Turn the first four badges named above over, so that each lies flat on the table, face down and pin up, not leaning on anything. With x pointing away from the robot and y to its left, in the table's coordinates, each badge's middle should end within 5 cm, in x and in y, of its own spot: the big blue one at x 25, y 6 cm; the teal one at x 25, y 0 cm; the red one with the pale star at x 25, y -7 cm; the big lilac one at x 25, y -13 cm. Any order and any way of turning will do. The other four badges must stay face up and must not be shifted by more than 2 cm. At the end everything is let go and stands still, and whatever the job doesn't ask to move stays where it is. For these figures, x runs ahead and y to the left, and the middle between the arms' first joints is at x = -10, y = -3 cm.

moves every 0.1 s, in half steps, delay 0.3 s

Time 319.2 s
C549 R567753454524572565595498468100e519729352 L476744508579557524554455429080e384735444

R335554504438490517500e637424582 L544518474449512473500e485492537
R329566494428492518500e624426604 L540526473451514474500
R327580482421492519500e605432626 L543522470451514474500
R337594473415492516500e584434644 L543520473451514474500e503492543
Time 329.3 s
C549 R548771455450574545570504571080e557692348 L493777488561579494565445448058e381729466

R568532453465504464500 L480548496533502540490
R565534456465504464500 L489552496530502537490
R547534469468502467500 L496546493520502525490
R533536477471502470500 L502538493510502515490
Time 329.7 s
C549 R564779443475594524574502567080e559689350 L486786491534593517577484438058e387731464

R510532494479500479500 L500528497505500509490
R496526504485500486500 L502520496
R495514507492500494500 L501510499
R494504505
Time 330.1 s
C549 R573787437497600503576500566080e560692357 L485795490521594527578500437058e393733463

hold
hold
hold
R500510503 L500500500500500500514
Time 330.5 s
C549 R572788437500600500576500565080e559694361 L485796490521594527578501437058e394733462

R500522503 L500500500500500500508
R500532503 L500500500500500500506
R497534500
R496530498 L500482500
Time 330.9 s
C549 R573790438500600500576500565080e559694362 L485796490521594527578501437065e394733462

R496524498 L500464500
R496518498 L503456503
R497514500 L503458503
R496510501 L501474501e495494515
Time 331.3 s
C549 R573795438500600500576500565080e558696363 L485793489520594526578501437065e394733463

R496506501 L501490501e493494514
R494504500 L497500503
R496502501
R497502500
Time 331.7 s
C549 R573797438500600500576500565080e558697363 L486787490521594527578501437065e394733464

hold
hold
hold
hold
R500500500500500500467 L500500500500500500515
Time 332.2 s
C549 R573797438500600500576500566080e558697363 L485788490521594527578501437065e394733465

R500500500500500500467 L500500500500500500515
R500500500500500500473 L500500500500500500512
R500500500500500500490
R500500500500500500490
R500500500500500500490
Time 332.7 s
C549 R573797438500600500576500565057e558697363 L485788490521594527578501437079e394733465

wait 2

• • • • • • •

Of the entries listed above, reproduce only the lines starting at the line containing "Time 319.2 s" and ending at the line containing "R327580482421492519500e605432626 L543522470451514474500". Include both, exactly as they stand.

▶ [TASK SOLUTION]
Time 319.2 s
C549 R567753454524572565595498468100e519729352 L476744508579557524554455429080e384735444

R335554504438490517500e637424582 L544518474449512473500e485492537
R329566494428492518500e624426604 L540526473451514474500
R327580482421492519500e605432626 L543522470451514474500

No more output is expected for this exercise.